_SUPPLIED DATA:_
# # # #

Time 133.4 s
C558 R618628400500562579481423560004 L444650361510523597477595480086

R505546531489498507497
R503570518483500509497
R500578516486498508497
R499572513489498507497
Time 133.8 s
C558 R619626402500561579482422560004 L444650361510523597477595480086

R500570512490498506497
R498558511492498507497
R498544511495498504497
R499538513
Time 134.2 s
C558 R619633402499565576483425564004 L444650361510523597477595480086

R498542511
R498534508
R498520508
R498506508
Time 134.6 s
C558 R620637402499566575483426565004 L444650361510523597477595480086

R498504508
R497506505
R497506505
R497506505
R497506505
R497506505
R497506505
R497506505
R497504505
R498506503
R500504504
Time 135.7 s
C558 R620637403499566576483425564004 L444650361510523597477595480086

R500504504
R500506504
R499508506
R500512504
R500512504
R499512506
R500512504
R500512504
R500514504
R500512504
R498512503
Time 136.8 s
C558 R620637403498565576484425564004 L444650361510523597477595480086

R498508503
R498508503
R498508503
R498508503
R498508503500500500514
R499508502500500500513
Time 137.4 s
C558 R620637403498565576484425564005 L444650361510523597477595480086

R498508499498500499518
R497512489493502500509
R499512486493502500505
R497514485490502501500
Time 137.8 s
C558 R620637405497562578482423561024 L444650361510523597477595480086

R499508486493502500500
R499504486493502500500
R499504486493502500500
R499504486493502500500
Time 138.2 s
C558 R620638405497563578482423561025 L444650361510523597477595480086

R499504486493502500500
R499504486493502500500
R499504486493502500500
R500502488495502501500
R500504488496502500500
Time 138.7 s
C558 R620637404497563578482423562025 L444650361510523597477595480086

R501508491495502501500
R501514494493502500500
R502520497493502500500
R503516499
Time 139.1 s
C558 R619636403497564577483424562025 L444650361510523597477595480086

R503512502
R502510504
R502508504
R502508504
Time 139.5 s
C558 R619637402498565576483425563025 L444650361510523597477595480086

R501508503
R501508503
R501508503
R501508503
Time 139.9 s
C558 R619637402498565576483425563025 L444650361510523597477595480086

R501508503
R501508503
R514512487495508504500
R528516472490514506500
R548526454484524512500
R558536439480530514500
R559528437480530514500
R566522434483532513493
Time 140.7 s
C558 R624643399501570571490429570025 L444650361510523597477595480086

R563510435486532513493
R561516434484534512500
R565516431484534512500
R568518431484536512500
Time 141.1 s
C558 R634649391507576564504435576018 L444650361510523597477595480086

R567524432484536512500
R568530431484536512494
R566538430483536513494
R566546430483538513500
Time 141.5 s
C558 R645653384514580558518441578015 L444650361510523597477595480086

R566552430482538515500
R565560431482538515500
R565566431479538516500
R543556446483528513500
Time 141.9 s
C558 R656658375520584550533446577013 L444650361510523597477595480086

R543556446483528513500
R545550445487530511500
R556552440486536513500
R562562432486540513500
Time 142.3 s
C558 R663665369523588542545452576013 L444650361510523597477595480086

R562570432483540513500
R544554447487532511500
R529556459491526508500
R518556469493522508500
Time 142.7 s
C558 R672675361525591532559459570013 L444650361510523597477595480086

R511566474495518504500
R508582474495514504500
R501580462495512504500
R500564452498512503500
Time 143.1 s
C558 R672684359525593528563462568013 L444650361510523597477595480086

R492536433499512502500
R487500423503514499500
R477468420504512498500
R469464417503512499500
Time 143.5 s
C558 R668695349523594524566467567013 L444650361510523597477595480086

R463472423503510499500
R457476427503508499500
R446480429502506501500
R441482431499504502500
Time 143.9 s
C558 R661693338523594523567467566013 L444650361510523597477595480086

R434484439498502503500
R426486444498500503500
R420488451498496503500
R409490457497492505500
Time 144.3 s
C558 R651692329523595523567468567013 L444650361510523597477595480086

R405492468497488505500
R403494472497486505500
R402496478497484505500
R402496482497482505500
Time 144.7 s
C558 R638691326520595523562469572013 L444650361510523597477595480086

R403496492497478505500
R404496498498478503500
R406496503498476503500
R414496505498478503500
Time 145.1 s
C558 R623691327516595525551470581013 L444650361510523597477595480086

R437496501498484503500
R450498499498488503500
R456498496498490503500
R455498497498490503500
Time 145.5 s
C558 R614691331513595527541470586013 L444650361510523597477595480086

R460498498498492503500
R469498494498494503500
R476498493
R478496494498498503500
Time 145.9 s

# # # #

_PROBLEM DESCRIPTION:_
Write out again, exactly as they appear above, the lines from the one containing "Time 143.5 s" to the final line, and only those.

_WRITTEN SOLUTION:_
Time 143.5 s
C558 R668695349523594524566467567013 L444650361510523597477595480086

R463472423503510499500
R457476427503508499500
R446480429502506501500
R441482431499504502500
Time 143.9 s
C558 R661693338523594523567467566013 L444650361510523597477595480086

R434484439498502503500
R426486444498500503500
R420488451498496503500
R409490457497492505500
Time 144.3 s
C558 R651692329523595523567468567013 L444650361510523597477595480086

R405492468497488505500
R403494472497486505500
R402496478497484505500
R402496482497482505500
Time 144.7 s
C558 R638691326520595523562469572013 L444650361510523597477595480086

R403496492497478505500
R404496498498478503500
R406496503498476503500
R414496505498478503500
Time 145.1 s
C558 R623691327516595525551470581013 L444650361510523597477595480086

R437496501498484503500
R450498499498488503500
R456498496498490503500
R455498497498490503500
Time 145.5 s
C558 R614691331513595527541470586013 L444650361510523597477595480086

R460498498498492503500
R469498494498494503500
R476498493
R478496494498498503500
Time 145.9 s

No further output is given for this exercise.